東芝は12月24日、システムLSI事業の収益力強化のため、注力領域分野への集中的な資源投入、ファブレス化/ファブライト化を含む抜本的な事業モデルの見直しなどの事業構造改革を加速させるため、2011年1月1日付でシステムLSI事業部を2つの事業部に再編することを発表した。
今回の組織再編は、意思決定のスピードアップと経営リソースの効率的活用を目的としたもので、同事業部を、先端SoCを中心とする「ロジックLSI事業部」と、汎用性の高い製品群の「アナログ・イメージングIC事業部」へと組織分割する。
ロジックLSI事業部は、カスタム性の強い製品の需要の変動に対して自社の製造ラインとアウトソーシングを組み合わせ、柔軟な製造体制を構築するとしており、2011年度から40nmプロセス製品を含む先端製品については、複数の外部ファウンドリへの生産委託を拡大し、自社の300mmウェハ生産拠点を大分工場へ集約することで経営効率を高めるとしているほか、設計開発部門に対し集中的にリソースを投入していく方針を示す。
一方のアナログ・イメージングIC事業部は、アナログIC、CMOSイメージセンサを含むイメージングICに注力する。生産については、大分工場や岩手東芝エレクトロニクスなどの、300mmウェハラインも含めた既存の生産ラインを活用する計画で、汎用性の高い製品に注力することで、生産ラインの効率を高め、事業の拡大と収益性の向上を両立する計画としている。

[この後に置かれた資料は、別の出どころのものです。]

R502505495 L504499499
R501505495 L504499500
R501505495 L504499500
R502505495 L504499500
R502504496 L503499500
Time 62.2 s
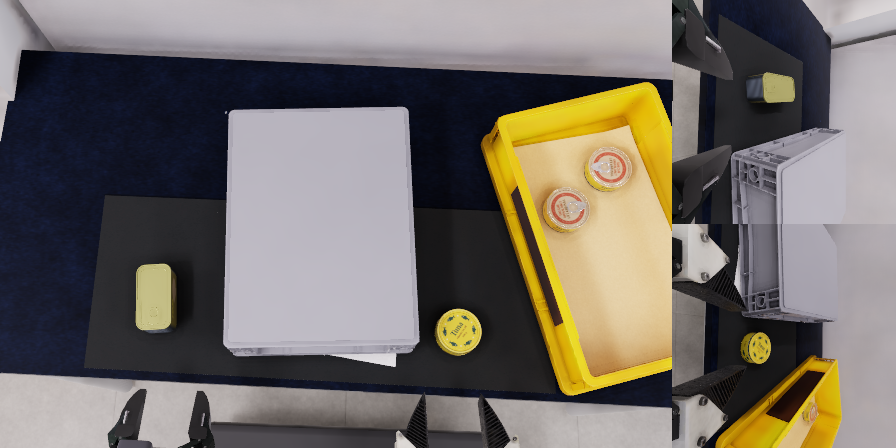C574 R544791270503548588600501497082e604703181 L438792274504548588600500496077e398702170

また、同日、同社とソニー、ソニー・コンピュータエンタテインメントの合弁会社である長崎セミコンダクターマニュファクチャリングの合弁関係を解消、製造設備をソニーに譲渡することでも基本合意をしており、これらの施策はシステムLSI事業部の構造改革を加速するものであり、アセットライト化を図るとともに、大分工場に経営資源を集中し、生産性とコスト競争力を高めていく方針であるとしており、こすいた事業構造改革を通して、システムLSI事業分野のそれぞれの事業領域の特性に応じた事業運営を行い、経営効率化を図り、収益性の改善と事業体質の強化を図りたいとしている。